Since the ampache team has no control over the programs and codecs that carry this out there is only minimal help available for the correct syntax of the transcoding commands. I think the idea is that you should read the manual that comes with each program… Anyway, if any of your music is stored in anything other than mp3 you will need to get transcoding to work. Firstly the transcode command tells ampache the main file to use to start the transcode process. Next the encode args are what ampache adds to the main transcode command in order to modify the output format to suit the requested output format. With the new HTML5 player different browsers will request output in different formats for example, Firefox will request ogg, and chrome will request mp3 hence your encode args lines must be correct for both requested formats if you expect the player to work on different systems. At the time of writing the latest version of explorer was not capible of using HTML5 players, the bug is at there end but hopefully they will fix it soon. Until then you will need to use firefox or chrome to access the HTML5 player.

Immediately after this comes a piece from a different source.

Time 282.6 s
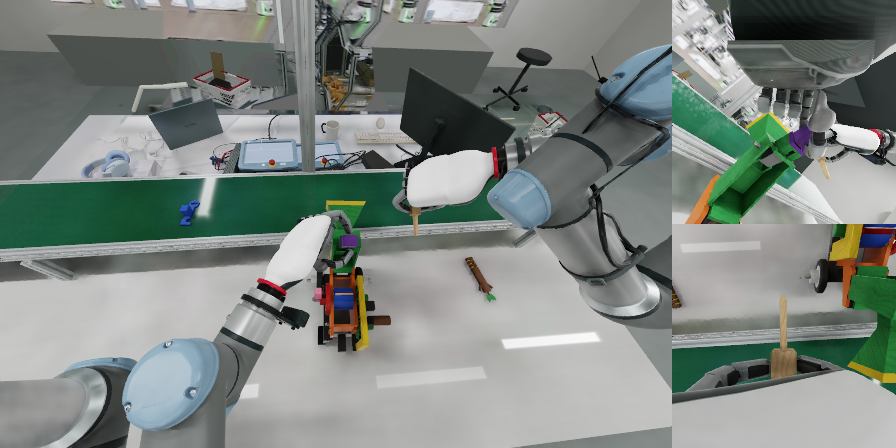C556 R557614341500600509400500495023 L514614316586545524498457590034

Here are the config lines for my transcode settings you will need to find the lines in the config php file as before and edit them to look as follows:

max_bit_rate = 576
min_bit_rate = 48
transcode_flac = required
transcode_mp3 = allowed
encode_target = mp3
transcode_cmd = "avconv -i %FILE%"
encode_args_ogg = "-vn -b:a max\(%SAMPLE%K\,49K\) -acodec libvorbis -vcodec libtheora -f ogg pipe:1"
encode_args_mp3 = "-vn -b:a %SAMPLE%K -acodec libmp3lame -f mp3 pipe:1"
encode_args_ogv = "-vcodec libtheora -acodec libvorbis -ar 44100 -f ogv pipe:1"
encode_args_mp4 = "-profile:0 baseline -frag_duration 2 -ar 44100 -f mp4 pipe:1"

I may come back and edit these later to improve video transcoding but for now they’ll do for music at least.

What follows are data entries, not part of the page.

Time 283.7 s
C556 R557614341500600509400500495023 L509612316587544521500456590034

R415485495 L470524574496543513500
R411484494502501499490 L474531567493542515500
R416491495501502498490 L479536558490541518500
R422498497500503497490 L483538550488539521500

You may note the strange encode_args_ogg line. This is because at the time of writing the libvorbis library cant handle outbit sample rates less than 42 or so. For this reason I’ve added a bit to the line to force at least 42K bit rate.

OK save and exit the config file and we will install the missing programs and codec libraries.

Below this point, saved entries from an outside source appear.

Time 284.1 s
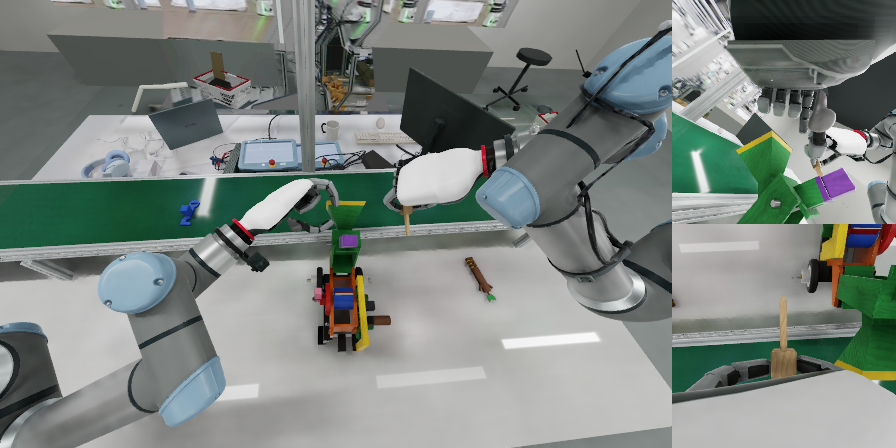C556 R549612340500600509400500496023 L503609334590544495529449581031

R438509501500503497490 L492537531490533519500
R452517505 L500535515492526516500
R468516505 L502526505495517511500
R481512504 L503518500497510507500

If at any time you think you’ve ruined any particular config parameter you can open and check the distribution config file.
Do this with the command

sudo nano /usr/local/src/www/ampache-3.6-alpha6/config/ampache.cfg.php.dist

Transcoding software

Add the repository of multimedia libraries and programs:

sudo nano  /etc/apt/sources.list

Add the following two lines to your sources file:

deb http://download.videolan.org/pub/debian/stable/ /
deb-src http://download.videolan.org/pub/debian/stable/ /

Save and quit (ctrl -x then hit y).

Add the repository:

wget -O – http://download.videolan.org/pub/debian/videolan-apt.asc|sudo apt-key add -

Install the compiler and package programs:

sudo apt-get -y install build-essential checkinstall cvs subversion git git-core mercurial pkg-config apt-file

Install the audio libraries required to build the avconv audio transcoding:

sudo apt-get -y install lame libvorbis-dev vorbis-tools flac libmp3lame-dev libavcodec-extra*

Install the video libraries required for avconv video transcoding:

sudo apt-get install libfaac-dev libtheora-dev libvpx-dev

At this stage support for video cataloging and streaming in ampache is limited so I have focussed mostly on audio transcoding options with the view to incorporate video transcoding when support within ampache is better. I’ve included some video components as I get them to work.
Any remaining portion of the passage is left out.